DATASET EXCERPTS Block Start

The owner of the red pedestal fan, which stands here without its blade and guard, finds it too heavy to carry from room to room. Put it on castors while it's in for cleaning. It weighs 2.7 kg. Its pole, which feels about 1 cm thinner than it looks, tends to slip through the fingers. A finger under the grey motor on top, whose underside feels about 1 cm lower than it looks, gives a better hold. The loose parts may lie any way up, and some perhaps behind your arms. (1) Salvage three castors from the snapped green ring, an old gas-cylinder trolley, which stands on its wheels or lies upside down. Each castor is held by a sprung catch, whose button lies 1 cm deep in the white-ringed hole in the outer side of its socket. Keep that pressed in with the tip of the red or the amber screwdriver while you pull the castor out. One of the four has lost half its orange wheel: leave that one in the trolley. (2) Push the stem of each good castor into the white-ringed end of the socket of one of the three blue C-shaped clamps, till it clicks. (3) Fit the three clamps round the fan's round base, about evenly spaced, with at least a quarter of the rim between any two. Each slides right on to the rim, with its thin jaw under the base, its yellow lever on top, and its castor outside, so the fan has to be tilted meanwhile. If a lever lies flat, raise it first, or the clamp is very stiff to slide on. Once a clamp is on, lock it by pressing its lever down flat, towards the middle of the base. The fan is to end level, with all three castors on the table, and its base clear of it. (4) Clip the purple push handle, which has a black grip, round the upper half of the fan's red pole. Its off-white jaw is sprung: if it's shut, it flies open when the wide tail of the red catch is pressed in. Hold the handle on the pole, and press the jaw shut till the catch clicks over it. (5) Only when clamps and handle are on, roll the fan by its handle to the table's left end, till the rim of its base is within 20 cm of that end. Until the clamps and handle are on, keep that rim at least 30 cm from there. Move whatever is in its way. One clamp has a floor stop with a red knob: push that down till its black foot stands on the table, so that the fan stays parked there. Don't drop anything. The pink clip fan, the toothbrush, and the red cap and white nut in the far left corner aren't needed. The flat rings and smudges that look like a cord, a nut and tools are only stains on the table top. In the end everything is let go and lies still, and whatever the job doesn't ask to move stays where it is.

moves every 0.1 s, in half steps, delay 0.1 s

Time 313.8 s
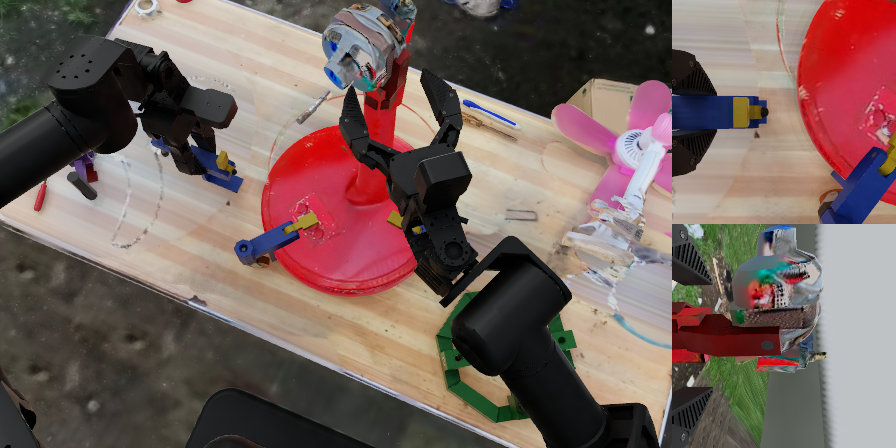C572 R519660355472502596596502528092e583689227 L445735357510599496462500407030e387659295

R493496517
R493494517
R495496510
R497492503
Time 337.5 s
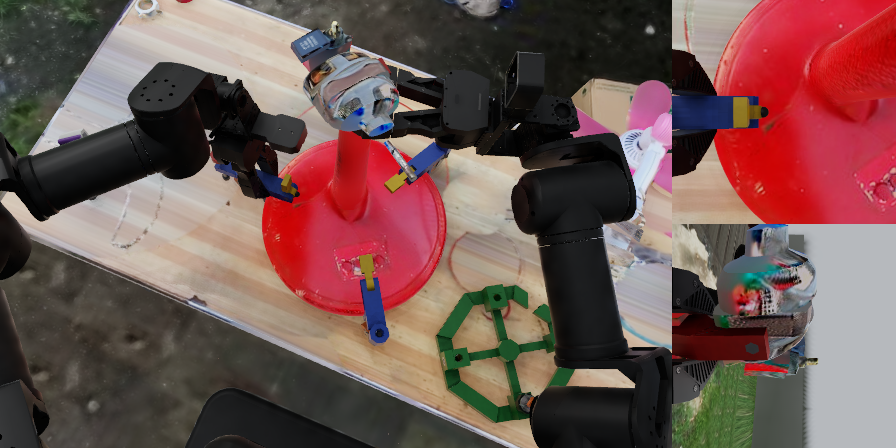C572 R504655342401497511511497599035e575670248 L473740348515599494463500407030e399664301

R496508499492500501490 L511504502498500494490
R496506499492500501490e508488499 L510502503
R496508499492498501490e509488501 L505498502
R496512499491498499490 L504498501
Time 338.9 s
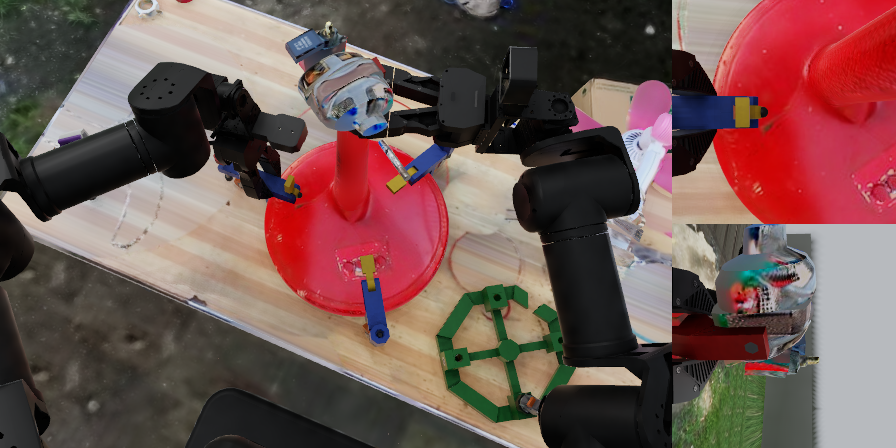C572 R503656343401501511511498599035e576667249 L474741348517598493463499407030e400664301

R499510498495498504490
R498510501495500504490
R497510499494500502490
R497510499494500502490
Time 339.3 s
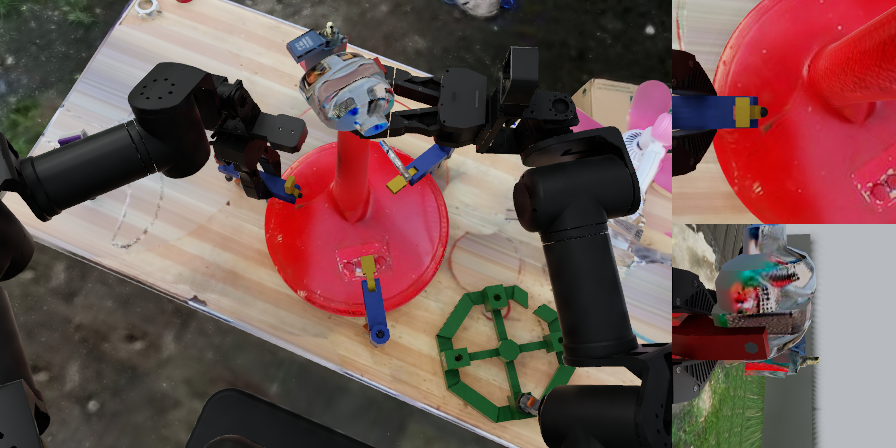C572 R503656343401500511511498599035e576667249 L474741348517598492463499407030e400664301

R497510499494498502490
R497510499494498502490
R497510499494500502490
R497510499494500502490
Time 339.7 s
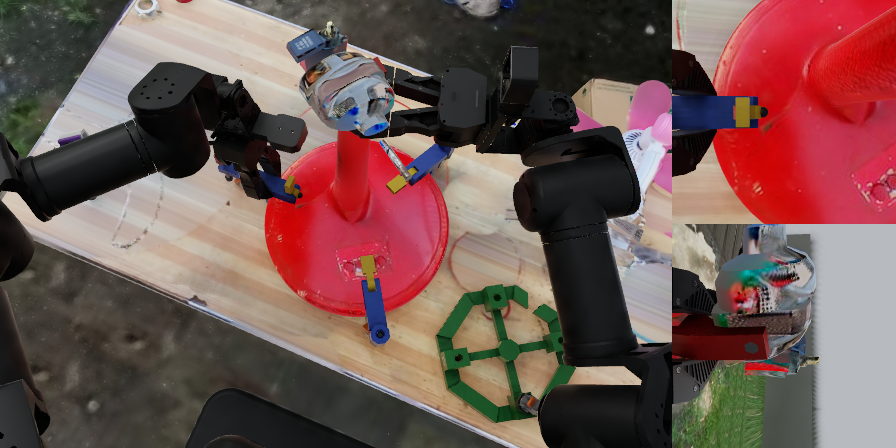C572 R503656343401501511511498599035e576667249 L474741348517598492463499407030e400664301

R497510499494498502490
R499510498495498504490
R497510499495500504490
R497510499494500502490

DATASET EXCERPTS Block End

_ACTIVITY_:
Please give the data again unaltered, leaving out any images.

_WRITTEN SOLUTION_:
The owner of the red pedestal fan, which stands here without its blade and guard, finds it too heavy to carry from room to room. Put it on castors while it's in for cleaning. It weighs 2.7 kg. Its pole, which feels about 1 cm thinner than it looks, tends to slip through the fingers. A finger under the grey motor on top, whose underside feels about 1 cm lower than it looks, gives a better hold. The loose parts may lie any way up, and some perhaps behind your arms. (1) Salvage three castors from the snapped green ring, an old gas-cylinder trolley, which stands on its wheels or lies upside down. Each castor is held by a sprung catch, whose button lies 1 cm deep in the white-ringed hole in the outer side of its socket. Keep that pressed in with the tip of the red or the amber screwdriver while you pull the castor out. One of the four has lost half its orange wheel: leave that one in the trolley. (2) Push the stem of each good castor into the white-ringed end of the socket of one of the three blue C-shaped clamps, till it clicks. (3) Fit the three clamps round the fan's round base, about evenly spaced, with at least a quarter of the rim between any two. Each slides right on to the rim, with its thin jaw under the base, its yellow lever on top, and its castor outside, so the fan has to be tilted meanwhile. If a lever lies flat, raise it first, or the clamp is very stiff to slide on. Once a clamp is on, lock it by pressing its lever down flat, towards the middle of the base. The fan is to end level, with all three castors on the table, and its base clear of it. (4) Clip the purple push handle, which has a black grip, round the upper half of the fan's red pole. Its off-white jaw is sprung: if it's shut, it flies open when the wide tail of the red catch is pressed in. Hold the handle on the pole, and press the jaw shut till the catch clicks over it. (5) Only when clamps and handle are on, roll the fan by its handle to the table's left end, till the rim of its base is within 20 cm of that end. Until the clamps and handle are on, keep that rim at least 30 cm from there. Move whatever is in its way. One clamp has a floor stop with a red knob: push that down till its black foot stands on the table, so that the fan stays parked there. Don't drop anything. The pink clip fan, the toothbrush, and the red cap and white nut in the far left corner aren't needed. The flat rings and smudges that look like a cord, a nut and tools are only stains on the table top. In the end everything is let go and lies still, and whatever the job doesn't ask to move stays where it is.

moves every 0.1 s, in half steps, delay 0.1 s

Time 313.8 s
C572 R519660355472502596596502528092e583689227 L445735357510599496462500407030e387659295

R493496517
R493494517
R495496510
R497492503
Time 337.5 s
C572 R504655342401497511511497599035e575670248 L473740348515599494463500407030e399664301

R496508499492500501490 L511504502498500494490
R496506499492500501490e508488499 L510502503
R496508499492498501490e509488501 L505498502
R496512499491498499490 L504498501
Time 338.9 s
C572 R503656343401501511511498599035e576667249 L474741348517598493463499407030e400664301

R499510498495498504490
R498510501495500504490
R497510499494500502490
R497510499494500502490
Time 339.3 s
C572 R503656343401500511511498599035e576667249 L474741348517598492463499407030e400664301

R497510499494498502490
R497510499494498502490
R497510499494500502490
R497510499494500502490
Time 339.7 s
C572 R503656343401501511511498599035e576667249 L474741348517598492463499407030e400664301

R497510499494498502490
R499510498495498504490
R497510499495500504490
R497510499494500502490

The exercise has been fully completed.